"Are you going to walk me to the bus stop?”
“No. You don’t need me to. And trust me, you don’t want me to.”
“But…” a little flash of panic in her eyes.
“You’re in middle school. You got this.”
And she does. But, my Little Meems doesn’t love change, and heading off to middle school is a big one.
This is a little girl who still likes to hold my hand. Even though she’s 12, and probably shouldn’t want to, I let her, because one day she won’t want to. I say little because she is, but also she isn’t. She and I are stuck somewhere between the lands of big and little and we’re trying to meet in the middle, but sometimes we miss each other. She wants to be independent, yet she wants me to do everything for her. I want her to not need me so much, yet I want her to still value my help and opinions. So it goes with preteens, I guess.

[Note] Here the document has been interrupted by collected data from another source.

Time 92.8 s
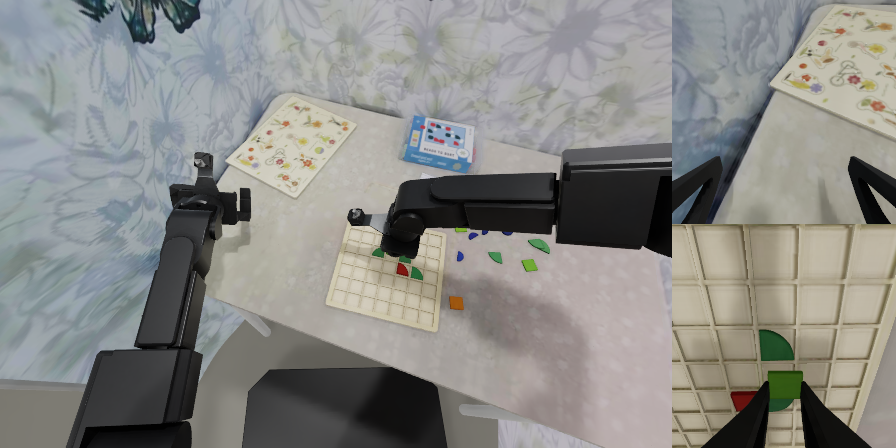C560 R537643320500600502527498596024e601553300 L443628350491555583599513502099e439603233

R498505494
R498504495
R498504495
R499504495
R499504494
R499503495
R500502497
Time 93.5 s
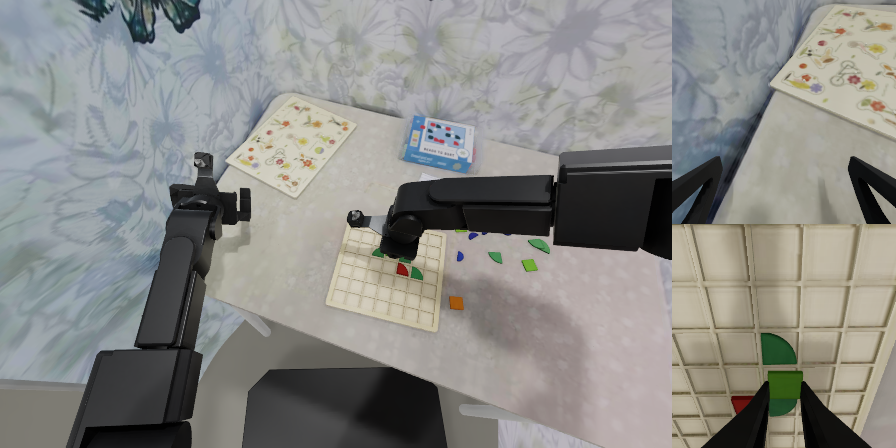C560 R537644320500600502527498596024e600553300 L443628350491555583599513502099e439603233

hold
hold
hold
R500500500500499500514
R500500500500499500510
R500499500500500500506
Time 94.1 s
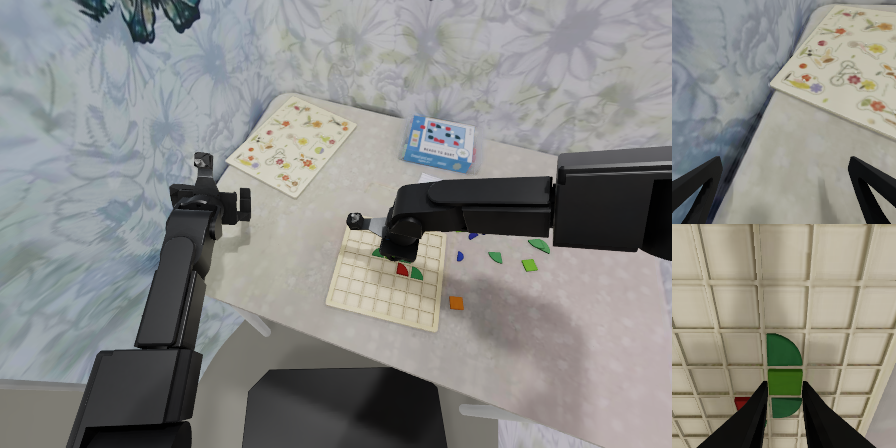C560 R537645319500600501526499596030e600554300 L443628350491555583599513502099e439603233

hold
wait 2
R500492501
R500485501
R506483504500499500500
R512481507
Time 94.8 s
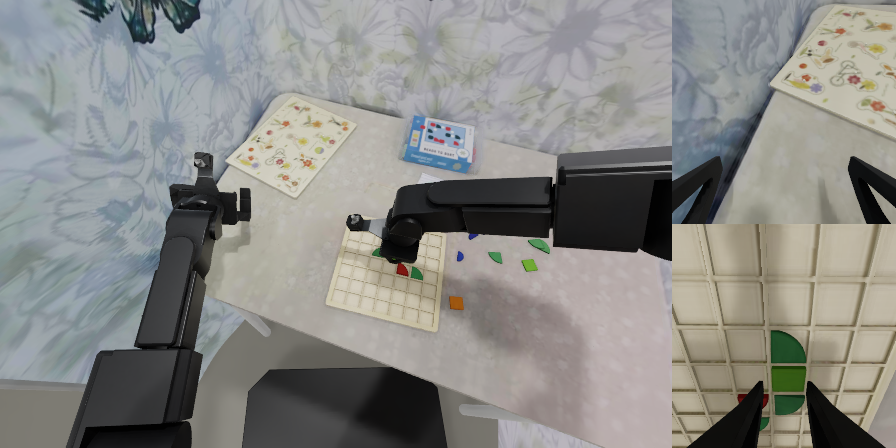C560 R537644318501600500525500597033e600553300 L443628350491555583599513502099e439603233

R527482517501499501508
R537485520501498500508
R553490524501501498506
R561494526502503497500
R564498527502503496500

This popped up in my Facebook feed on Monday. My memory from 5 years ago, when she entered first grade.
This is now. Although the first picture is how I will always see her.
She is still missing teeth. She still favors turquoise nail polish. The hair is curly (although we have discovered the straightening iron), the eyes are big, the dimples are bigger. I miss that little face. I miss stealing sugar from the sweet spot between her neck and chin.
I sent this to her last night. I want her to read it every day.
The bus came and went without incident this morning. I watched from the hidden safety of our garage, so I could be there with her, just not with her.
She’ll be fine.
Sure. But I’m gonna go have a little cry now if you don’t mind.